The clinical benefits of photon-counting CT are becoming clear and obvious in both cardiovascular and thoracic imaging, according to a leading developer of this emerging technology.
Thomas Flohr, PhD. Courtesy of Deutscher Zukunftspreis/Ansgar Pudenz.Applications in these two areas are mostly likely to drive its wider introduction in hospitals because of its many technical advantages over conventional CT, Thomas Flohr, PhD, said in a keynote lecture at the British Institute of Radiology (BIR) annual congress in London. He noted that surgeons particularly like the images because they show the vessels in much more detail than they are used to seeing.
"Photon-counting CT can also open up the potential to use coronary CT angiography (CTA) as a first-line test for patients with recurrent chest pain after stenting. This is a large patient group that today mostly has to be excluded," said Flohr, who has worked as head of CT physics and application predevelopment at Siemens Healthineers since 2004.
In the Sir Godfrey Hounsfield memorial lecture at the BIR congress on 22 September, Flohr predicted that in time, system costs of photon-counting CT will fall, saying there was "no fundamental limit which will prevent the cost of these systems from coming down."
Why the need for photon-counting CT?
Flohr, who is an adjunct professor for medical physics at Eberhard Karls University of Tübingen, Germany, described how CT had progressed over time since Hounsfield's brain scanner but had hit limits to further expansion. For example, spatial resolution was insufficient for demanding tasks, such as coronary CTA, and it was not recommended for patients with stents and recurrent chest pain.

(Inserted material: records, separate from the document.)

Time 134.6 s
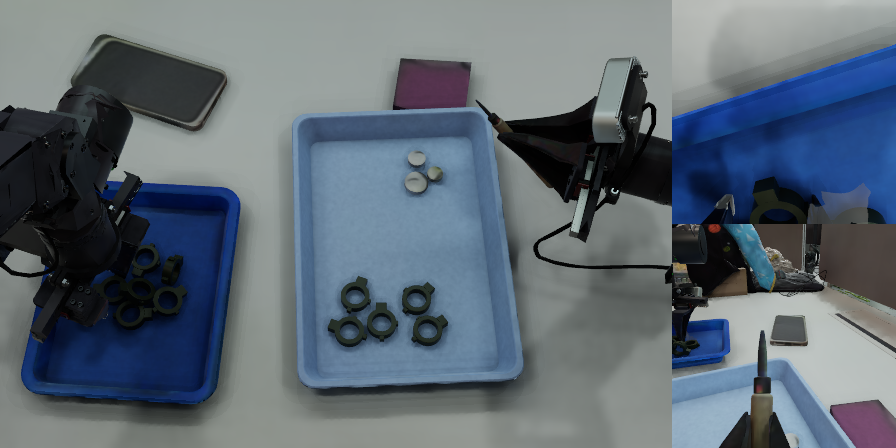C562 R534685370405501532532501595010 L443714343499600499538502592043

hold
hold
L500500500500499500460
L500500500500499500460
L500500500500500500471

Moreover, CT radiation dose remained a concern and findings "frequently lacked clinical significance," so follow-up examinations were needed for clear diagnosis and decisions on clinical management, he told BIR delegates.
By comparison, photon-counting CT offered clear advantages by using a new kind of detector that differs from a standard energy integrating detector (scintillator). Photon-counting detectors directly transform x‐ray photons into electrical signals (without the two-step conversion process in a scintillator), to produce a digital signal that is not affected by electronics noise, explained Flohr, whose team was nominated for the 2021 German Future Award.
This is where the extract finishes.